Many Messianic and Hebrew Roots adherents frequently use the term Rosh Chodesh. It may surprise you, but this term only appears three times in the entire Hebrew Bible (the Christian Old Testament). Here are those three times as they appear in the English Standard Version of the Bible:
This month shall be for you the beginning of months. It shall be the first month of the year for you.
Exodus 12:2 ESV
On the day of your gladness also, and at your appointed feasts and at the beginnings of your months, you shall blow the trumpets over your burnt offerings and over the sacrifices of your peace offerings. They shall be a reminder of you before your God: I am the LORD your God.
Numbers 10:10 ESV
At the beginnings of your months, you shall offer a burnt offering to the LORD: two bulls from the herd, one ram, seven male lambs a year old without blemish;
Numbers 28:11 ESV
As you can see, whenever these words appear in the Hebrew text they are translated as “the beginning(s) of (your) months.” The Hebrew word rosh means the head, or in context, the beginning, of something. The word translated “month(s)” is chodesh (singluar) or chadashim (plural), or chadashechem “your months” (plural, second person possessive). In all three instances above, the word following some form of the word rosh is plural. The words “rosh chodesh” are not found in the Hebrew Bible.
Chodesh
Chodesh (Strongs #H2320) means month. It occurs approximately 283 times in the Hebrew Bible (Masoretic text, other sources may vary). About 94-95% of the time (again, English translations vary), it is translated as month. So why is it sometimes translated as “new moon?”
Here is a description of the word from the Theological Wordbook of the Old Testament. Notice that, although this word has no etymological relationship to the Hebrew word for moon, yareach (#H3394), it is still said here to “properly” mean “new moon.” We ask again, why? Because, it is assumed, the month begins with the new moon.
hodesh. Month, monthly, new moon. Although this word properly means “new moon,” it is commonly used as an equivalent to our word “month” because the month began when the thin crescent of the new moon was first visible at sunset. It was used along with the more rare yerab, from yareah meaning “moon.” (Note especially 1Ki_6:1, 1Ki_6:37, 1Ki_6:38; 1Ki_8:2 where the terms are used interchangeably. Although yerah is never used as a numbered month, its use as a named month is attested in Ugaritic as well as the OT. See UT 19: no. 1151.)
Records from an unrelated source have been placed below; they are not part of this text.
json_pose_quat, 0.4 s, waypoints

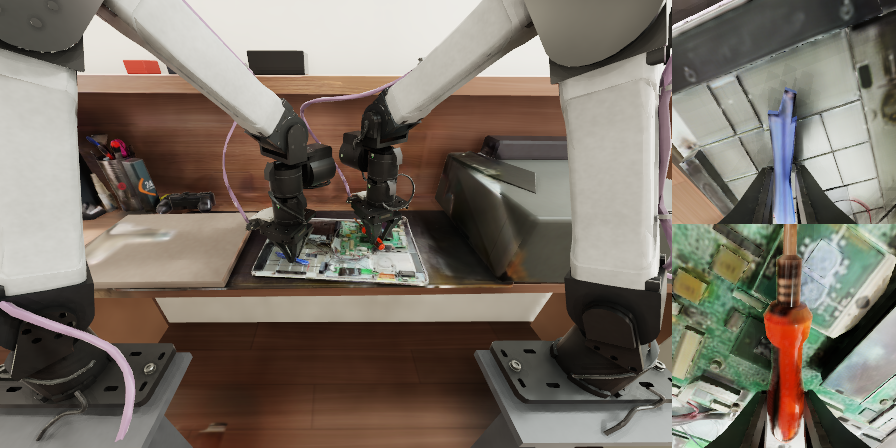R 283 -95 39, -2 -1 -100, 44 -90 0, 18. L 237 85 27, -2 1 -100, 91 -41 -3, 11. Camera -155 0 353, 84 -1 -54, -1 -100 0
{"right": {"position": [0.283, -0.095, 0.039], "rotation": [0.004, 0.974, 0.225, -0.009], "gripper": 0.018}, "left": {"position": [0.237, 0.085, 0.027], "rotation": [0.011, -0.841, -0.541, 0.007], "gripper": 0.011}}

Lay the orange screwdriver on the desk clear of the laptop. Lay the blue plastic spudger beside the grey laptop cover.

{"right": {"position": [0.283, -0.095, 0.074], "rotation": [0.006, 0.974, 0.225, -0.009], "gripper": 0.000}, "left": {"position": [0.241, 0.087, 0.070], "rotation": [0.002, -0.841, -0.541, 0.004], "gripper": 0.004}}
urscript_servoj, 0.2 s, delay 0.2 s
Theological Wordbook of the Old Testament, reference 0613b
Consider, thought, that on the solar calendar used in Ancient Israel the months did not begin with the new moon. Enoch chapters 72 through 82 and Jubilees chapter 6 provide details of the calendar not tied to the moon. A lunar calendar was adopted by Israel during and following the Babylonian captivity, and was fully incorporated under the Greeks, setting aside the original calendar. Thus, the term chodesh, which is still most often translated as month, evolved to mean “new moon” only when referencing the beginning of the month.
Unfortunately, reputable Messianic-oriented Bible translations like the Complete Jewish Bible and the New Jerusalem Version insert the Hebrew phrase rosh-hodesh or rosh chodesh in dozens of places even though it is not in the Hebrew text. The Tree of Life Version does not, but it still sometimes uses the term “new moon.”
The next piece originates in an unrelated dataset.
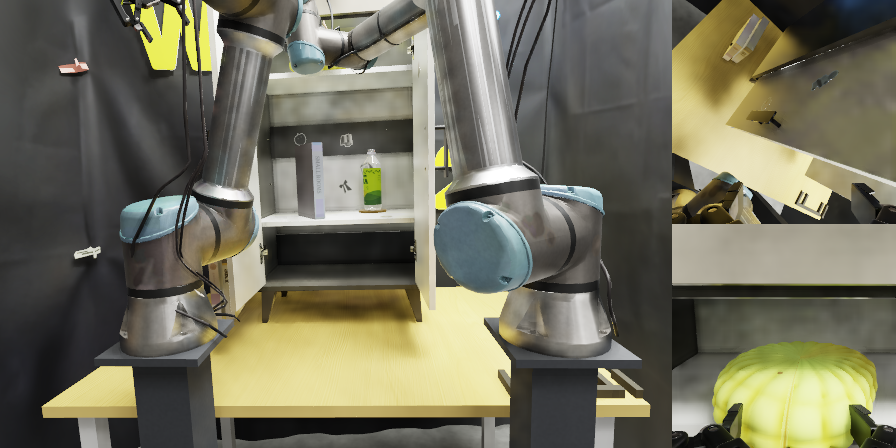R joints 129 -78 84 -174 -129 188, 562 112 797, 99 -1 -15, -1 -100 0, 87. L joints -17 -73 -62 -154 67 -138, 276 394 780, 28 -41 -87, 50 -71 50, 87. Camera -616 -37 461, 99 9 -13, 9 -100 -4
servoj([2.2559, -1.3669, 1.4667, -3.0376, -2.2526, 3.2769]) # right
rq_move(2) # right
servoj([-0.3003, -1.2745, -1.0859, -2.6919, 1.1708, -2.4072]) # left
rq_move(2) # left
Word Meanings Change Over Time
For a modern example of this same kind of change in meaning for words, think about the word “car.” Webster’s Dictionary of American English (1828) defines “car” as “a small vehicle moved on wheels, usually drawn by one horse.” The automobile, which we commonly call a car, did not exist at the time. My car is neither small nor drawn by one horse.
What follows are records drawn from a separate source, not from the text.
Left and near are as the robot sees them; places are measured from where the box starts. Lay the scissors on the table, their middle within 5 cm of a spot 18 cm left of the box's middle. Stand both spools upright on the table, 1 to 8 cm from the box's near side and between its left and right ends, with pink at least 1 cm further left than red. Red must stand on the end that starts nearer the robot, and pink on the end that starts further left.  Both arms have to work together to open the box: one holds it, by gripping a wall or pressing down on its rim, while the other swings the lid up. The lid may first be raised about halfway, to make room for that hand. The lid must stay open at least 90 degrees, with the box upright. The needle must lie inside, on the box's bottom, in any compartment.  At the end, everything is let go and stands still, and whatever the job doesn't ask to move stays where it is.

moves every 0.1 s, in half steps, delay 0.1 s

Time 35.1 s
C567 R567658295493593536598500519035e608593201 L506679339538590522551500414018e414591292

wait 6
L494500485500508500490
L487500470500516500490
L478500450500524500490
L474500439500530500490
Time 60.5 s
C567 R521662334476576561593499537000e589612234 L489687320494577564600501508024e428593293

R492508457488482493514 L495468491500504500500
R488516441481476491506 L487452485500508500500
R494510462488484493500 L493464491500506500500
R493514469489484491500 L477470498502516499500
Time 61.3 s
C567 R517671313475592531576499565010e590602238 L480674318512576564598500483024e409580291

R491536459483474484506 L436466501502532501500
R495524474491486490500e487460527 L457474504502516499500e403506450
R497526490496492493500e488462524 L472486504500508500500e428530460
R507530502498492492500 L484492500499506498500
Likewise, consider “gay,” an adjective meaning lighthearted and carefree, once used to describe the decade of the 1890s as “the gay 90s.” Today that word is almost exclusively used to describe a homosexual male – though I refuse to use the word in that context.
Much could be speculated about why both the terms chodesh for the numbered month and yarech for the named month are used in these passages in the book of Kings. Clearly from these passages they are not interchangeable. Is it possible that the writer was adding the yarech (moon or lunation) term simply because the book was written at a later period (many Jewish scholars say it may have been by Jeremiah) and a more contemporary reference was included? Consider how a modern English translation says in Haggai 1:15, “This was on September 21 of the second year of King Darius’s reign” (Haggai 1:15 New Living Translation). This gives the reader a contemporary point of reference even though September 21 was not on any calendar at the time the event took place.
Chodesh and Rosh Chodesh
Chodesh means “month.” It only came to mean “new moon” by implication under the false notion that the Biblical month is a lunar cycle based on phases of the moon.
Rosh Chodesh means the beginning (head) of the month or the beginning (head) of a set of months, and more likely is reserved for the beginning of the months that comprise a season – Spring, Summer, Fall, or Winter.